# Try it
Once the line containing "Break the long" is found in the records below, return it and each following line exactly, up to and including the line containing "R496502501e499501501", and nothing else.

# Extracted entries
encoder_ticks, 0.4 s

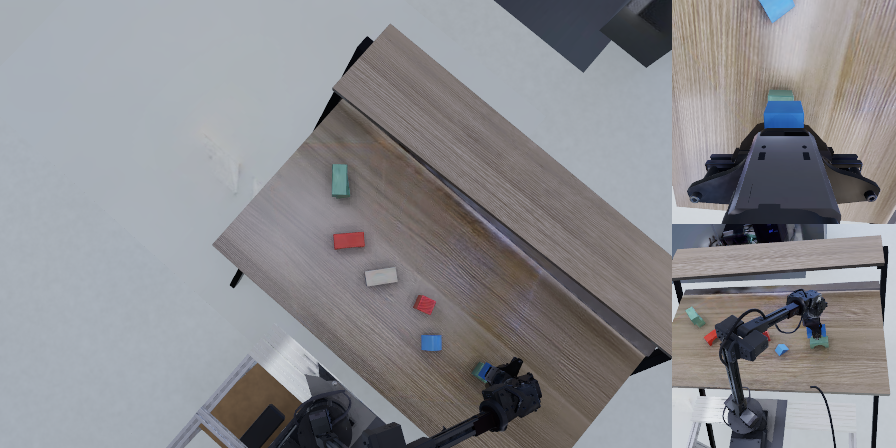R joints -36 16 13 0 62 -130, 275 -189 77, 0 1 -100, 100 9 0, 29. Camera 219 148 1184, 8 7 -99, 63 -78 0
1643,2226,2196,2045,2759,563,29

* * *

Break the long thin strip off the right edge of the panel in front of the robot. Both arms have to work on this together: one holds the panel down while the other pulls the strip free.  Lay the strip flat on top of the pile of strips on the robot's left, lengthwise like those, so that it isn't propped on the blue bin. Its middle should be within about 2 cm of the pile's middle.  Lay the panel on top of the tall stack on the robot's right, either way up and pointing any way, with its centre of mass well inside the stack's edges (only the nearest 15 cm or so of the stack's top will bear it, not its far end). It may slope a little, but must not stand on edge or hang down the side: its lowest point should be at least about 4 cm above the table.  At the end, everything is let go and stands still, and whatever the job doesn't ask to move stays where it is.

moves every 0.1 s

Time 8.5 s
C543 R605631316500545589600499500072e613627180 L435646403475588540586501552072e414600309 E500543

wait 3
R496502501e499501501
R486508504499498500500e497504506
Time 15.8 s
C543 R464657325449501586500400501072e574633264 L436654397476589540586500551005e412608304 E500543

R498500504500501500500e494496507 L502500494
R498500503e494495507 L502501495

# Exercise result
Break the long thin strip off the right edge of the panel in front of the robot. Both arms have to work on this together: one holds the panel down while the other pulls the strip free.  Lay the strip flat on top of the pile of strips on the robot's left, lengthwise like those, so that it isn't propped on the blue bin. Its middle should be within about 2 cm of the pile's middle.  Lay the panel on top of the tall stack on the robot's right, either way up and pointing any way, with its centre of mass well inside the stack's edges (only the nearest 15 cm or so of the stack's top will bear it, not its far end). It may slope a little, but must not stand on edge or hang down the side: its lowest point should be at least about 4 cm above the table.  At the end, everything is let go and stands still, and whatever the job doesn't ask to move stays where it is.

moves every 0.1 s

Time 8.5 s
C543 R605631316500545589600499500072e613627180 L435646403475588540586501552072e414600309 E500543

wait 3
R496502501e499501501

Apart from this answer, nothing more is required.